Believing I’ve just done something wrong, I pull away from him, but he quickly shakes his head. “No, no, it’s all right, it’s…okay.”
“Okay?”
He smiles, but his lips tremble when he does so. “I’ve never heard you say that before.” He pauses. “Do something for me. Don’t worry, it’ll be fun. Blink three times and say, ‘Eyes-up reiteration, okay.’”
“Okay.” Nothing happens. John repeats his instructions, and so I say, “Eyes-up reiteration, okay,” and blink my eyes three times.
Okay
The word appears in front of me just as the little stick man has done many times before, floating in midair before my eyes like a translucent ghost. Startled, I cower against John’s chest.
“Can you read that?” John whispers. “Can you tell me what it says?”
“Yes…it says ‘Okay.’”
He takes a deep breath. “Good,” he murmurs. “The osmotic damage must not be as bad as they thought. You’re recovering your long-term memory…”

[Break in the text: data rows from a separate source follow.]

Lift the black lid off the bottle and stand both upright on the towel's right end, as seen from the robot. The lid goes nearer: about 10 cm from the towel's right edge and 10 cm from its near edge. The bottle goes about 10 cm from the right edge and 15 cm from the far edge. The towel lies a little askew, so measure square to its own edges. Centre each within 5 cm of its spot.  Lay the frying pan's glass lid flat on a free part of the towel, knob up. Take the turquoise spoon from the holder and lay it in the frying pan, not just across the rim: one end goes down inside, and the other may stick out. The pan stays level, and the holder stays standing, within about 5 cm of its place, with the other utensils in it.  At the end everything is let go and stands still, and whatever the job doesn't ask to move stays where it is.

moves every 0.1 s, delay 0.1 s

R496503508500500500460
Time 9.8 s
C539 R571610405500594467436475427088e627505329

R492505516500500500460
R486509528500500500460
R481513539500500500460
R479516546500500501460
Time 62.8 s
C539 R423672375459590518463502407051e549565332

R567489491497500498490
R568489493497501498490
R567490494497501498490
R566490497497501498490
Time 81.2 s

His words are meaningless. He notices the blank look on my face and shakes his head again. “It’s all right. You’ve done nothing wrong. Let’s try this again. Say, ‘Eyes-up’ again, and then ask the associate to give you your name. Do you think you can do that?”
More nervous now, yet wondering at what I had just seen, I say: “Eyes-up…what is my name?”
Once again, the ghost words appear in front of me:
Your name is William Alec Tucker III.
“What does it say, Alec?” John whispers.
It takes me a few moments to puzzle it out. “It says…‘Your…name is…William…Alec…Tucker…I…I…I.’”
“Very good. Now, say ‘Eyes-down.’”
I repeat what John had just said, and the words vanish. “I want you to practice doing this. Whenever you’re working or taking a shower or eating, every time you’re alone…but only when you’re alone, off by yourself, when no one else is watching you…I want you to say, ‘Eyes-up,’ and then speak aloud the things that you see, or what you’re holding in your hands. Do you understand me?”
“Yes, John.”
“This is our little secret, so I don’t want you to let anyone know what you’re doing. Okay?”
I nod. “Very good,” John says. He stands up and helps me get back on my feet, then he reaches down and picks up the mop. “Now I want you to mop this entire balcony and the stairs. Don’t go anywhere else. Just mop the balcony and the stairs. Make them nice and clean. When you’re done, I want you to push your fingers against your lower jaw like this…” he demonstrates by pressing his own fingertips against his right lower jaw “…and say, ‘John, it’s Alec, I’m done.’ Can you do that, Alec?”
I tell him that I can, and I’m rewarded by one of his smiles. “That’s very good, Alec. I’m very proud of you. You’re my favorite student. When I come back for you, I’ll take you to the place where you’ll be living from now on. It’s much nicer than the place you were before, and you’ll have it all to yourself. Would you like that?”
I’m not sure if I do. The White Room is home; it’s snug and secure, and the few friends I’ve made are there. Yet after everything I’ve been shown, I don’t want to return to its white-on-white sameness…and I’m really tired of chicken soup, even though I’m still uncertain whether there are any alternatives.
“Yes,” I say, “I would like that very much.”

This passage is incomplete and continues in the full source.